Part of the GeoLIP geometric deep learning ecosystem.

Repository: AbstractEyes/geolip-core Related: geofractal · wide-compiler Date: April 1, 2026 Hardware: NVIDIA RTX PRO 6000 Blackwell Server Edition (95GB VRAM)


The Problem

torch.linalg.eigh calls cuSOLVER under the hood. cuSOLVER is fast, but it:

  • Breaks compilation: Introduces 2+ graph breaks per call under torch.compile, preventing full-graph optimization of training loops that include eigendecomposition
  • Consumes massive memory: 1,099 MB peak allocation at B=4096, n=6 — dominated by workspace buffers
  • Cannot be fused: Lives behind an opaque CUDA library call, invisible to the compiler's fusion passes

For GeoLIP's Cayley-Menger validated geometric transformer, eigendecomposition runs inside every forward pass on batched 5×5 and 6×6 pentachoron matrices. Graph breaks and memory pressure directly impact training throughput.

The Algorithm

The FL Hybrid pipeline replaces the opaque cuSOLVER call with five transparent, compilable phases:

Phase 1: Faddeev-LeVerrier Characteristic Polynomial

The Faddeev-LeVerrier recurrence computes the characteristic polynomial coefficients directly from the matrix:

Mk=AMk1+cnk+1I,cnk=tr(AMk)kM_k = A \cdot M_{k-1} + c_{n-k+1} I, \quad c_{n-k} = -\frac{\text{tr}(A \cdot M_k)}{k}

Starting from M₀ = 0, c[n] = 1. After n iterations of batched matrix multiplication, we have the monic characteristic polynomial p(λ) = λⁿ + c[n-1]λⁿ⁻¹ + ... + c[0] whose roots are the eigenvalues.

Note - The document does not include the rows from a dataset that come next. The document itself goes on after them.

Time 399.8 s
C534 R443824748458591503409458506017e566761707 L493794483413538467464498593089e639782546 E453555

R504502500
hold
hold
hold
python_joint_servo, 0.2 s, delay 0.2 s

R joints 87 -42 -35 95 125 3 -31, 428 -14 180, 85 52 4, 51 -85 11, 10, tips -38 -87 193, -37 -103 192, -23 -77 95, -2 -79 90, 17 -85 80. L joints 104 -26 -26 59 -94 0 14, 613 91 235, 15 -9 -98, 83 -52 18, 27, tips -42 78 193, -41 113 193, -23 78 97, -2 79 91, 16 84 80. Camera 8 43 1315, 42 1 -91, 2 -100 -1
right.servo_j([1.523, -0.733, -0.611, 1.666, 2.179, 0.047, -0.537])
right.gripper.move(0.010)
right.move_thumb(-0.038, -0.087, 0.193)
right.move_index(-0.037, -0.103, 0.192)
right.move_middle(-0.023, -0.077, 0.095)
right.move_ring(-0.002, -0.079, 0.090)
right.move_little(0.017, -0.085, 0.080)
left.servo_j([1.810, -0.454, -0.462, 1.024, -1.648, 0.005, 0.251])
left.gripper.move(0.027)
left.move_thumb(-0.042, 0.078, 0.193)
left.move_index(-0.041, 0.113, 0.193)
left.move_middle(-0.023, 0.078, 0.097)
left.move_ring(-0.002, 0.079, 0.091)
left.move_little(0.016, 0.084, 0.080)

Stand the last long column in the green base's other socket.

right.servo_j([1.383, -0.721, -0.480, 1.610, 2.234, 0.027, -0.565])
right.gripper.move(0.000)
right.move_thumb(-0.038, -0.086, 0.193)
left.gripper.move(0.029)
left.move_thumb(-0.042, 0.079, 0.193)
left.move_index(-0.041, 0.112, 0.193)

Implementation: n torch.bmm calls in fp64. Fully compilable. The M[k] matrices are stored for eigenvector extraction.

Phase 2: Laguerre Root-Finding with Synthetic Deflation

Laguerre's method finds each eigenvalue sequentially. For a polynomial with all real roots (guaranteed for symmetric matrices), Laguerre converges cubically from any starting point:

λnew=λnG±(n1)(nHG2)\lambda_{\text{new}} = \lambda - \frac{n}{G \pm \sqrt{(n-1)(nH - G^2)}}

where G = p'(λ)/p(λ) and H = G² - p''(λ)/p(λ), evaluated via Horner's scheme.

After finding each root, synthetic division deflates the polynomial. Newton polish on the original (undeflated) polynomial corrects any accumulated deflation error.

Precision strategy: fp32 Laguerre for n ≤ 6 (sufficient), fp64 for n > 6 (deeper deflation chains). 5 Laguerre iterations per root, 3-5 Newton polish passes.

Phase 3: FL Adjugate Eigenvectors

The stored M[k] matrices from Phase 1 yield eigenvectors via Horner evaluation of the matrix polynomial:

R(λi)=M1λin1+M2λin2++MnR(\lambda_i) = M_1 \lambda_i^{n-1} + M_2 \lambda_i^{n-2} + \cdots + M_n

The columns of R(λᵢ) are scalar multiples of the eigenvector for λᵢ. We extract the maximum-norm column for numerical stability.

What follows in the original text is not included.